熱中症患者が急増する理由や、注意したいポイントなどについて、日本大学医学部附属板橋病院救命救急センター科長の山口順子先生に伺いました。
梅雨明け直後は熱中症に要注意
なぜ梅雨明け直後は熱中症リスクが高まるのでしょうか。
「梅雨明け直後や梅雨明け前での猛暑日など、体が暑さに慣れきっていない中で急激に蒸し暑くなると、熱中症患者が増える傾向があります。
人間の体は暑さを感じると、汗をかいて体内の熱を放出しようとしますが、体が暑さに慣れていない時期は熱を効率的に放散できない傾向があります。
加えて、湿度が高いと体温調節のための発汗がうまくできず、熱が体内にこもりがちになり、熱中症につながるリスクが高まってしまうのです」(山口先生)
梅雨明け直後の1週間は
![](https://smtgvs.cdn.weathernews.jp/s/topics/img/202307/202307100255_box_img1_A.jpg?1688977531)
体が暑さに慣れていない時期に特に熱中症が多いということはデータからもみてとれます。
「神奈川県川崎市のデータでは、2013年から2022年間の10年間で、熱中症による救急搬送者は梅雨明け直前の1週間が計100人台だったのに対し、直後の1週間は計624人と急増しています。
一方で猛暑日(気温35℃以上)の日数は、8月にあたる梅雨明け2~4週目は7月の1週目を上回っていますが、搬送者数は1週目より2~4週目のほうが少なくなっています。
環境省の『熱中症環境保健マニュアル2022』に掲載されてい2010年のデータをみてみましょう。2010年は記録的な猛暑を記録した年で、梅雨明けは7月17日でした。熱中症による搬送者・死者数ともその数日後から急増し、21日からは連日10人以上が死亡しています。
熱中症の危険度を判断する数値として、『日最高暑さ指数(WBGT)』があります。気温1、湿度7、輻射熱2の割合で算出され、特に湿度が重要な要素とされています。

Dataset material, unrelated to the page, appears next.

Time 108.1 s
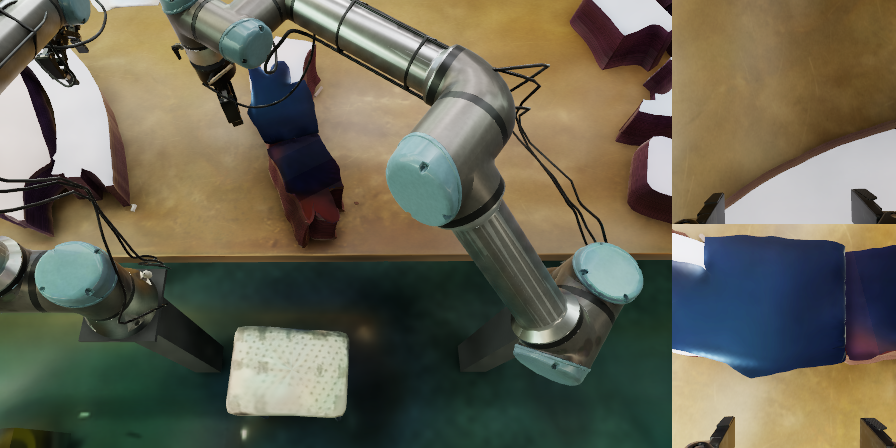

このWBGTが7月後半と同じ程度かそれ以上だった8月前半に入ると、搬送者数は少なめで推移し、死者数も10人を超えた日はありませんでした。さらに、8月後半はWBGTの高い日が多かったにもかかわらず、搬送者数は減少に向かっています」(山口先生)
![](https://smtgvs.cdn.weathernews.jp/s/topics/img/202307/202307100255_box_img2_A.jpg?1688985958)
このように、猛暑の続く8月よりも梅雨明け直後の7月のほうが熱中症のリスクが高いことが分かります。
「環境省も、7月後半に多くの人が汗をかいたことでより多く汗をかける体になったため、8月の暑さに耐えられるように『暑熱順化』、つまり暑さに慣れた体になったとの見解を示しています」(山口先生)
猛暑に対応できる体づくりを心がける
まだ体が暑さに慣れないうちの熱中症対策として、注意したいポイントはどのようなことでしょうか。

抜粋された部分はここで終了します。